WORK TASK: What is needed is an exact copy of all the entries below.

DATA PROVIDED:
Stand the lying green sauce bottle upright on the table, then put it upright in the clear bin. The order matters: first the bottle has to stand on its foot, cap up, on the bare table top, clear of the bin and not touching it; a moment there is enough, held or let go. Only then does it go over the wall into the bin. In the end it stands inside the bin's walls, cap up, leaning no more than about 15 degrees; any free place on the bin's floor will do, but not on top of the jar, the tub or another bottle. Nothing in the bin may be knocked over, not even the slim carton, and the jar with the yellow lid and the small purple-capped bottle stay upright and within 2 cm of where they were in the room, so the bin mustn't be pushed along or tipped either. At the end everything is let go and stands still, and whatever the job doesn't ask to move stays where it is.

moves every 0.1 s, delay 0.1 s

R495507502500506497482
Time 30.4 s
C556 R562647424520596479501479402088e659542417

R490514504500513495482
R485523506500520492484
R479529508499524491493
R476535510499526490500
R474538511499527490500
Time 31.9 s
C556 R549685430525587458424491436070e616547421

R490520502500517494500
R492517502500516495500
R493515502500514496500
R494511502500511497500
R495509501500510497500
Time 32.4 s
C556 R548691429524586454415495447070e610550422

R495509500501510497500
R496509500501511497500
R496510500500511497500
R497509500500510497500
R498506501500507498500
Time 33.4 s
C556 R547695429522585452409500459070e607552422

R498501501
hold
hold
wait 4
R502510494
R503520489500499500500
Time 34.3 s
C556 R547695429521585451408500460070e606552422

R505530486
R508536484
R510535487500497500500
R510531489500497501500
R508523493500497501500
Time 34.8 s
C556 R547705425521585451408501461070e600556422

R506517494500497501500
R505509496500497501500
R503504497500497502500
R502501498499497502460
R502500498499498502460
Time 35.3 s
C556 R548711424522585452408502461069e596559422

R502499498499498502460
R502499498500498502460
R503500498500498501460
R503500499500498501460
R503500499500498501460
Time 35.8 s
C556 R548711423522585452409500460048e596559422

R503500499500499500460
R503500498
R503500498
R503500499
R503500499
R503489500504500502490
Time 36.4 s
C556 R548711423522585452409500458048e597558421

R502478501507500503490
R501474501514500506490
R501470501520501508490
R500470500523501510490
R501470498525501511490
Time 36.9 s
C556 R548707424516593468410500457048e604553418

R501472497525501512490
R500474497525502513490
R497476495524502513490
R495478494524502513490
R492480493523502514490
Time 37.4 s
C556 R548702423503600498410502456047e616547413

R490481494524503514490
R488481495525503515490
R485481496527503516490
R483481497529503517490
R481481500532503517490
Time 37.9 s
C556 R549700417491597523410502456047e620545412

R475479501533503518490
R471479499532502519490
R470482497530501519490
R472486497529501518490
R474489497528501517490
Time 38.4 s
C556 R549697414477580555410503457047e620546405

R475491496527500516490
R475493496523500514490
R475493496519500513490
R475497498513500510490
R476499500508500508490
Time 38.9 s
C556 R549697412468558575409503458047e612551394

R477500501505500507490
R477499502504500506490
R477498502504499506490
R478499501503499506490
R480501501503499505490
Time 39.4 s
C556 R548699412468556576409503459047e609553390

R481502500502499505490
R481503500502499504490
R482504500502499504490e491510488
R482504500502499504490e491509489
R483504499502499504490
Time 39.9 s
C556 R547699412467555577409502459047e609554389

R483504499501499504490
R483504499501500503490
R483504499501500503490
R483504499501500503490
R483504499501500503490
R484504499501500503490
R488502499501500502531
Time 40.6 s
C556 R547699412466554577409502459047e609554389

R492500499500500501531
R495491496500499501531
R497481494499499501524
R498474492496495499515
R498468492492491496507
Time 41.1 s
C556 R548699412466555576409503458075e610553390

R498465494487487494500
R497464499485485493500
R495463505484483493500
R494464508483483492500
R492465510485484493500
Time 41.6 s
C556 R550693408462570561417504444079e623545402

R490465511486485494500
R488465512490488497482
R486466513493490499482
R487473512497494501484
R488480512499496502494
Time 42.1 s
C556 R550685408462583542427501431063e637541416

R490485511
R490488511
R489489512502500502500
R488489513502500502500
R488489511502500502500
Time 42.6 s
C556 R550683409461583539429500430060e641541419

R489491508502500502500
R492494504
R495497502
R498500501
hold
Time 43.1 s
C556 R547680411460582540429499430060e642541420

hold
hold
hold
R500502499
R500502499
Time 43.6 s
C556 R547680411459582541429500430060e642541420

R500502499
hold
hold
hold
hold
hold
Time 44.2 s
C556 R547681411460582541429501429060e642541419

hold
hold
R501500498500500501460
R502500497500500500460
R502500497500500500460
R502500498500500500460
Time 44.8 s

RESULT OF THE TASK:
Stand the lying green sauce bottle upright on the table, then put it upright in the clear bin. The order matters: first the bottle has to stand on its foot, cap up, on the bare table top, clear of the bin and not touching it; a moment there is enough, held or let go. Only then does it go over the wall into the bin. In the end it stands inside the bin's walls, cap up, leaning no more than about 15 degrees; any free place on the bin's floor will do, but not on top of the jar, the tub or another bottle. Nothing in the bin may be knocked over, not even the slim carton, and the jar with the yellow lid and the small purple-capped bottle stay upright and within 2 cm of where they were in the room, so the bin mustn't be pushed along or tipped either. At the end everything is let go and stands still, and whatever the job doesn't ask to move stays where it is.

moves every 0.1 s, delay 0.1 s

R495507502500506497482
Time 30.4 s
C556 R562647424520596479501479402088e659542417

R490514504500513495482
R485523506500520492484
R479529508499524491493
R476535510499526490500
R474538511499527490500
Time 31.9 s
C556 R549685430525587458424491436070e616547421

R490520502500517494500
R492517502500516495500
R493515502500514496500
R494511502500511497500
R495509501500510497500
Time 32.4 s
C556 R548691429524586454415495447070e610550422

R495509500501510497500
R496509500501511497500
R496510500500511497500
R497509500500510497500
R498506501500507498500
Time 33.4 s
C556 R547695429522585452409500459070e607552422

R498501501
hold
hold
wait 4
R502510494
R503520489500499500500
Time 34.3 s
C556 R547695429521585451408500460070e606552422

R505530486
R508536484
R510535487500497500500
R510531489500497501500
R508523493500497501500
Time 34.8 s
C556 R547705425521585451408501461070e600556422

R506517494500497501500
R505509496500497501500
R503504497500497502500
R502501498499497502460
R502500498499498502460
Time 35.3 s
C556 R548711424522585452408502461069e596559422

R502499498499498502460
R502499498500498502460
R503500498500498501460
R503500499500498501460
R503500499500498501460
Time 35.8 s
C556 R548711423522585452409500460048e596559422

R503500499500499500460
R503500498
R503500498
R503500499
R503500499
R503489500504500502490
Time 36.4 s
C556 R548711423522585452409500458048e597558421

R502478501507500503490
R501474501514500506490
R501470501520501508490
R500470500523501510490
R501470498525501511490
Time 36.9 s
C556 R548707424516593468410500457048e604553418

R501472497525501512490
R500474497525502513490
R497476495524502513490
R495478494524502513490
R492480493523502514490
Time 37.4 s
C556 R548702423503600498410502456047e616547413

R490481494524503514490
R488481495525503515490
R485481496527503516490
R483481497529503517490
R481481500532503517490
Time 37.9 s
C556 R549700417491597523410502456047e620545412

R475479501533503518490
R471479499532502519490
R470482497530501519490
R472486497529501518490
R474489497528501517490
Time 38.4 s
C556 R549697414477580555410503457047e620546405

R475491496527500516490
R475493496523500514490
R475493496519500513490
R475497498513500510490
R476499500508500508490
Time 38.9 s
C556 R549697412468558575409503458047e612551394

R477500501505500507490
R477499502504500506490
R477498502504499506490
R478499501503499506490
R480501501503499505490
Time 39.4 s
C556 R548699412468556576409503459047e609553390

R481502500502499505490
R481503500502499504490
R482504500502499504490e491510488
R482504500502499504490e491509489
R483504499502499504490
Time 39.9 s
C556 R547699412467555577409502459047e609554389

R483504499501499504490
R483504499501500503490
R483504499501500503490
R483504499501500503490
R483504499501500503490
R484504499501500503490
R488502499501500502531
Time 40.6 s
C556 R547699412466554577409502459047e609554389

R492500499500500501531
R495491496500499501531
R497481494499499501524
R498474492496495499515
R498468492492491496507
Time 41.1 s
C556 R548699412466555576409503458075e610553390

R498465494487487494500
R497464499485485493500
R495463505484483493500
R494464508483483492500
R492465510485484493500
Time 41.6 s
C556 R550693408462570561417504444079e623545402

R490465511486485494500
R488465512490488497482
R486466513493490499482
R487473512497494501484
R488480512499496502494
Time 42.1 s
C556 R550685408462583542427501431063e637541416

R490485511
R490488511
R489489512502500502500
R488489513502500502500
R488489511502500502500
Time 42.6 s
C556 R550683409461583539429500430060e641541419

R489491508502500502500
R492494504
R495497502
R498500501
hold
Time 43.1 s
C556 R547680411460582540429499430060e642541420

hold
hold
hold
R500502499
R500502499
Time 43.6 s
C556 R547680411459582541429500430060e642541420

R500502499
hold
hold
hold
hold
hold
Time 44.2 s
C556 R547681411460582541429501429060e642541419

hold
hold
R501500498500500501460
R502500497500500500460
R502500497500500500460
R502500498500500500460
Time 44.8 s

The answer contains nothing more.